Work Flow Chart

August 31, 2013

Remember what it felt like to get called into the principal’s office. The anxiety is the same when it happens unannounced at work. I was called in recently because the project I manage had low profitability. Like any good mentor, my boss tried to make a teachable moment out of the disappointing news. Like a good student, I left determined not to have that conversation again.

Of course there were extenuating circumstances beyond my control, but I figure that a great manager deals with the lemons. I was really at a loss, though, on how to turn around my team’s performance, so I did what any good manger does, I went to my staff for the answers. I spoke with each of my charges informally improving our small group’s efficiency.

One recurring suggestion was to develop a clear process for the way in which we work. Our work flow was unstated, but I assumed everyone knew how to proceed from start to finish of a project. However, after reflecting on some recent projects it was clear that the younger staff, in particular, would get stuck in an unproductive loop while I assumed they were still moving forward. We needed a framework to formalize the steps of the design process and help us communicate better during a project.

I began my research on project management processes with a Google search. A diagram by the Department of Veterans Affairs Office of Information and Technology grabbed my attention. I liked how it presented a step by step process and identified the outputs at each step. It also identified the approvals required before proceeding to the next step.

English: VA IT Project Management Framework (Photo credit: Wikipedia)


My chart has just four steps from Identifying Scope to the final Deliverable. Like the VA diagram, I made use of multiple rows to differentiate tasks within each step. Along the way Information is constantly added to the process. Analysis considerations take different forms from step-to-step. A common mistake is jump into complex modeling of an unproven system – better to do simple calculations first to evaluate the merits of an idea. In the building design industry Modeling typically represents the final product. It was important for us to identify how much progress could be made on the model in each step. Finally, stop signs on top remind the team to take time between each step to discuss their work with managers.

There’s nothing really groundbreaking on this chart. It’s also intentionally vague so that it can apply to just about any project. That’s OK, because we want something simple and repeatable. Hopefully it creates a dialogue about how to work efficiently. In practice, it might sound something like this, “Where are you in the Design Process? Step 2? OK, so show me your plan sketch and load path assumptions. Hmm.. I think you need more information about the constructability of this detail…”

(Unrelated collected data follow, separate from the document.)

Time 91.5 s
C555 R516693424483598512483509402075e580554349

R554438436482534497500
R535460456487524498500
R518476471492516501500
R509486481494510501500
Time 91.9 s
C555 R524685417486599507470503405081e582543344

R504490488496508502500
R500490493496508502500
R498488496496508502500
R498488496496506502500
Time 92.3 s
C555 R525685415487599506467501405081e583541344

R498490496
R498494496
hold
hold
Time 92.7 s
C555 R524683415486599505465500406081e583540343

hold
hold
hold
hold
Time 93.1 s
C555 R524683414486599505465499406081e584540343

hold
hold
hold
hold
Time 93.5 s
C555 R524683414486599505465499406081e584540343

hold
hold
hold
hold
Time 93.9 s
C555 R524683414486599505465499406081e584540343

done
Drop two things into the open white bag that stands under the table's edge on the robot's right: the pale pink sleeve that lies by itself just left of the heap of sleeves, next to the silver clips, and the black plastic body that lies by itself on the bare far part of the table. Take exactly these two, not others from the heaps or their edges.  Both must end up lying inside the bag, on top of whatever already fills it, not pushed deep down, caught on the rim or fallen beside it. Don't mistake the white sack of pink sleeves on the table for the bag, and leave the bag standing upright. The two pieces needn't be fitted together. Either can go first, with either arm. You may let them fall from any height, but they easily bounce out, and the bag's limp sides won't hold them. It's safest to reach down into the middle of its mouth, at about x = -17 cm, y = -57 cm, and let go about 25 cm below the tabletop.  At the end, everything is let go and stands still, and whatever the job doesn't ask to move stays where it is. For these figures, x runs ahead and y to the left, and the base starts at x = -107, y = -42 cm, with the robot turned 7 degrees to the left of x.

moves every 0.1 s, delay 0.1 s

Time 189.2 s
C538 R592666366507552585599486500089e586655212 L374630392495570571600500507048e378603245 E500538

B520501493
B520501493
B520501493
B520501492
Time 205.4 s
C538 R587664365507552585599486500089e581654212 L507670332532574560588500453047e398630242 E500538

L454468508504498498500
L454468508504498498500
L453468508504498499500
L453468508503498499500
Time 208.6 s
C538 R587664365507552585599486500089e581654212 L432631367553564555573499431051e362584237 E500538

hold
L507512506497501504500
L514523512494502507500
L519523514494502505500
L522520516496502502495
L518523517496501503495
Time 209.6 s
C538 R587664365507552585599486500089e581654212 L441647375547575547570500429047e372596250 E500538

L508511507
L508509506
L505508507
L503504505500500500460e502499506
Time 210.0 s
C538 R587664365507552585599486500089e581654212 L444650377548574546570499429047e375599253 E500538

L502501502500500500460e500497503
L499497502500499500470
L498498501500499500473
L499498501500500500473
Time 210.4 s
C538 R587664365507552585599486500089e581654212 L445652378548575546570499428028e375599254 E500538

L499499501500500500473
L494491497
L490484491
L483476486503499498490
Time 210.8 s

Structural Renovation Design Process

I’ve asked for everyone on my team to provide comments so that the diagram will be truly helpful. What do you think? Do you agree with the 4 step process? Are the terms “information, analysis, and modeling” clear? What bullets would you add/delete in the matrix?

1 Comment
  • That looks like a very good flow chart in my opinion. This is definitely going in my bookmarks just in case I might need it again. To be honest, there might be some changes you make for the way your company executes the design process; however, that is roughly the method my group projects have followed in grad school and they mimic projects in engineer practice. For example, one of them was to design the critical elements of a reinforced concrete building. There was a horrendous one we (a group of 6 people) had to completely design a prestress concrete bridge from foundation to deck in a couple months while still keeping up with our other classwork. Anyways, I digress – it looks like a solid work flow chart to me.